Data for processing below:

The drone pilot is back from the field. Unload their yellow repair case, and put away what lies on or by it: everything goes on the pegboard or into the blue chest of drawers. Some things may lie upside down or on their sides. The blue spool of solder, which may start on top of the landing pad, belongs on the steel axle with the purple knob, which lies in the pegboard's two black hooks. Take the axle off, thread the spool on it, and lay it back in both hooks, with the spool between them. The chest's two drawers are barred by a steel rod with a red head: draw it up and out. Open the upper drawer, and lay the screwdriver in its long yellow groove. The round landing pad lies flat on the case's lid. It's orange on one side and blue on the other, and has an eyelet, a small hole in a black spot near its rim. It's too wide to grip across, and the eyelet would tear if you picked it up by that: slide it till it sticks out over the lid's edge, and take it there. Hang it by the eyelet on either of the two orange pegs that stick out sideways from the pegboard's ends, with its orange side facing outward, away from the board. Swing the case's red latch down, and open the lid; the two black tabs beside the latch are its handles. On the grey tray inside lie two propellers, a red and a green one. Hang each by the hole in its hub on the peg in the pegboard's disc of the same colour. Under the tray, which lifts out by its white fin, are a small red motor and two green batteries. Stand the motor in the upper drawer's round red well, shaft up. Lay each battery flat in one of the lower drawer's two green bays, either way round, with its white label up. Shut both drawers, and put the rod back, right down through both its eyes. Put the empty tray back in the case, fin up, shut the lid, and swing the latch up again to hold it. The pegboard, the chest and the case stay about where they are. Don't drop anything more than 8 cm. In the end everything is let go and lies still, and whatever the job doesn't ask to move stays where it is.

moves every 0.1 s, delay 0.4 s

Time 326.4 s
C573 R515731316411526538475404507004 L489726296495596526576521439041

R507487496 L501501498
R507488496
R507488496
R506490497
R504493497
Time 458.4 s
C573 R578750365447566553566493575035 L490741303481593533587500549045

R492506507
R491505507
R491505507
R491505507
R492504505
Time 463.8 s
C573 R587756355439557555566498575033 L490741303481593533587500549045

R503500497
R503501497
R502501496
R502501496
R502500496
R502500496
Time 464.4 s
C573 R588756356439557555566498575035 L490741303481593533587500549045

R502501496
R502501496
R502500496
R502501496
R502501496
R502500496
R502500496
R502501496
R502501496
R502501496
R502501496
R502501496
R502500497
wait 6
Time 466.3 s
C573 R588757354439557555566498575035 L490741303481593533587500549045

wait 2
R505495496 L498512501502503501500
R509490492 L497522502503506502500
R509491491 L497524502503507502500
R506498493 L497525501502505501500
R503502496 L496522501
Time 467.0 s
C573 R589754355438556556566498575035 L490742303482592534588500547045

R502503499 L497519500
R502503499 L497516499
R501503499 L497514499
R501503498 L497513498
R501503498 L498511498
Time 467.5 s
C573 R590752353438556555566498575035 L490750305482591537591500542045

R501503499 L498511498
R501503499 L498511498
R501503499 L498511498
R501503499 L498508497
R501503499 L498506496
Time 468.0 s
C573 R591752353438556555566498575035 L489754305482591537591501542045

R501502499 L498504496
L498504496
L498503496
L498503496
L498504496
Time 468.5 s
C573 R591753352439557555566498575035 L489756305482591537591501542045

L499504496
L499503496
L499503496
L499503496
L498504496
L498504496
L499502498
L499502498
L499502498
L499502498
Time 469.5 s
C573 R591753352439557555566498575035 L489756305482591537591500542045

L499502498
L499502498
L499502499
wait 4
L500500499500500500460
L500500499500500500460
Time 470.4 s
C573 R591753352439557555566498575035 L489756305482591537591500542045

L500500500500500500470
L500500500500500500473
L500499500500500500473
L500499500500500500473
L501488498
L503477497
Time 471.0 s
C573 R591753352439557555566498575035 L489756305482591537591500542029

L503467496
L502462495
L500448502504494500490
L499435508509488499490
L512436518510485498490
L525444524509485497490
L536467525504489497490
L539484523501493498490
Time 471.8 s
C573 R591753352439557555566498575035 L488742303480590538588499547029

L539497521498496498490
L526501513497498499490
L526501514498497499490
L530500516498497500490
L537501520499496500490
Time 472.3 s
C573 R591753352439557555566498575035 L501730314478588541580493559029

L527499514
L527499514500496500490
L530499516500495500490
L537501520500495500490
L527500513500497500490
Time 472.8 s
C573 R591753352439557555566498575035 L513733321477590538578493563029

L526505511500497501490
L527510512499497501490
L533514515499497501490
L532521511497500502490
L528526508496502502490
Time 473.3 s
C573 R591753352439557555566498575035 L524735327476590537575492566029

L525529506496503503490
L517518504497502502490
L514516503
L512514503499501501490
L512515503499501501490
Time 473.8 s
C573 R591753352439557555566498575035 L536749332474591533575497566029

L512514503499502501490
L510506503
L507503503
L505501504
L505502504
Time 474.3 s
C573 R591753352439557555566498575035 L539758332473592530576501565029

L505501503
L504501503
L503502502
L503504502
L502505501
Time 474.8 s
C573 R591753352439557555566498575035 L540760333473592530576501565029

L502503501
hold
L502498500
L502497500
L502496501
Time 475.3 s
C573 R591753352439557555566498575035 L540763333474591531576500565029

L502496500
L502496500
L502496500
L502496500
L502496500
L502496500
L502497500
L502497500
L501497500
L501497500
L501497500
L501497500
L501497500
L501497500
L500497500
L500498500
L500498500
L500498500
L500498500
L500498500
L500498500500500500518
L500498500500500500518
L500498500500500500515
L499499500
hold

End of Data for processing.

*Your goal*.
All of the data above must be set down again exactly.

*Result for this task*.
The drone pilot is back from the field. Unload their yellow repair case, and put away what lies on or by it: everything goes on the pegboard or into the blue chest of drawers. Some things may lie upside down or on their sides. The blue spool of solder, which may start on top of the landing pad, belongs on the steel axle with the purple knob, which lies in the pegboard's two black hooks. Take the axle off, thread the spool on it, and lay it back in both hooks, with the spool between them. The chest's two drawers are barred by a steel rod with a red head: draw it up and out. Open the upper drawer, and lay the screwdriver in its long yellow groove. The round landing pad lies flat on the case's lid. It's orange on one side and blue on the other, and has an eyelet, a small hole in a black spot near its rim. It's too wide to grip across, and the eyelet would tear if you picked it up by that: slide it till it sticks out over the lid's edge, and take it there. Hang it by the eyelet on either of the two orange pegs that stick out sideways from the pegboard's ends, with its orange side facing outward, away from the board. Swing the case's red latch down, and open the lid; the two black tabs beside the latch are its handles. On the grey tray inside lie two propellers, a red and a green one. Hang each by the hole in its hub on the peg in the pegboard's disc of the same colour. Under the tray, which lifts out by its white fin, are a small red motor and two green batteries. Stand the motor in the upper drawer's round red well, shaft up. Lay each battery flat in one of the lower drawer's two green bays, either way round, with its white label up. Shut both drawers, and put the rod back, right down through both its eyes. Put the empty tray back in the case, fin up, shut the lid, and swing the latch up again to hold it. The pegboard, the chest and the case stay about where they are. Don't drop anything more than 8 cm. In the end everything is let go and lies still, and whatever the job doesn't ask to move stays where it is.

moves every 0.1 s, delay 0.4 s

Time 326.4 s
C573 R515731316411526538475404507004 L489726296495596526576521439041

R507487496 L501501498
R507488496
R507488496
R506490497
R504493497
Time 458.4 s
C573 R578750365447566553566493575035 L490741303481593533587500549045

R492506507
R491505507
R491505507
R491505507
R492504505
Time 463.8 s
C573 R587756355439557555566498575033 L490741303481593533587500549045

R503500497
R503501497
R502501496
R502501496
R502500496
R502500496
Time 464.4 s
C573 R588756356439557555566498575035 L490741303481593533587500549045

R502501496
R502501496
R502500496
R502501496
R502501496
R502500496
R502500496
R502501496
R502501496
R502501496
R502501496
R502501496
R502500497
wait 6
Time 466.3 s
C573 R588757354439557555566498575035 L490741303481593533587500549045

wait 2
R505495496 L498512501502503501500
R509490492 L497522502503506502500
R509491491 L497524502503507502500
R506498493 L497525501502505501500
R503502496 L496522501
Time 467.0 s
C573 R589754355438556556566498575035 L490742303482592534588500547045

R502503499 L497519500
R502503499 L497516499
R501503499 L497514499
R501503498 L497513498
R501503498 L498511498
Time 467.5 s
C573 R590752353438556555566498575035 L490750305482591537591500542045

R501503499 L498511498
R501503499 L498511498
R501503499 L498511498
R501503499 L498508497
R501503499 L498506496
Time 468.0 s
C573 R591752353438556555566498575035 L489754305482591537591501542045

R501502499 L498504496
L498504496
L498503496
L498503496
L498504496
Time 468.5 s
C573 R591753352439557555566498575035 L489756305482591537591501542045

L499504496
L499503496
L499503496
L499503496
L498504496
L498504496
L499502498
L499502498
L499502498
L499502498
Time 469.5 s
C573 R591753352439557555566498575035 L489756305482591537591500542045

L499502498
L499502498
L499502499
wait 4
L500500499500500500460
L500500499500500500460
Time 470.4 s
C573 R591753352439557555566498575035 L489756305482591537591500542045

L500500500500500500470
L500500500500500500473
L500499500500500500473
L500499500500500500473
L501488498
L503477497
Time 471.0 s
C573 R591753352439557555566498575035 L489756305482591537591500542029

L503467496
L502462495
L500448502504494500490
L499435508509488499490
L512436518510485498490
L525444524509485497490
L536467525504489497490
L539484523501493498490
Time 471.8 s
C573 R591753352439557555566498575035 L488742303480590538588499547029

L539497521498496498490
L526501513497498499490
L526501514498497499490
L530500516498497500490
L537501520499496500490
Time 472.3 s
C573 R591753352439557555566498575035 L501730314478588541580493559029

L527499514
L527499514500496500490
L530499516500495500490
L537501520500495500490
L527500513500497500490
Time 472.8 s
C573 R591753352439557555566498575035 L513733321477590538578493563029

L526505511500497501490
L527510512499497501490
L533514515499497501490
L532521511497500502490
L528526508496502502490
Time 473.3 s
C573 R591753352439557555566498575035 L524735327476590537575492566029

L525529506496503503490
L517518504497502502490
L514516503
L512514503499501501490
L512515503499501501490
Time 473.8 s
C573 R591753352439557555566498575035 L536749332474591533575497566029

L512514503499502501490
L510506503
L507503503
L505501504
L505502504
Time 474.3 s
C573 R591753352439557555566498575035 L539758332473592530576501565029

L505501503
L504501503
L503502502
L503504502
L502505501
Time 474.8 s
C573 R591753352439557555566498575035 L540760333473592530576501565029

L502503501
hold
L502498500
L502497500
L502496501
Time 475.3 s
C573 R591753352439557555566498575035 L540763333474591531576500565029

L502496500
L502496500
L502496500
L502496500
L502496500
L502496500
L502497500
L502497500
L501497500
L501497500
L501497500
L501497500
L501497500
L501497500
L500497500
L500498500
L500498500
L500498500
L500498500
L500498500
L500498500500500500518
L500498500500500500518
L500498500500500500515
L499499500
hold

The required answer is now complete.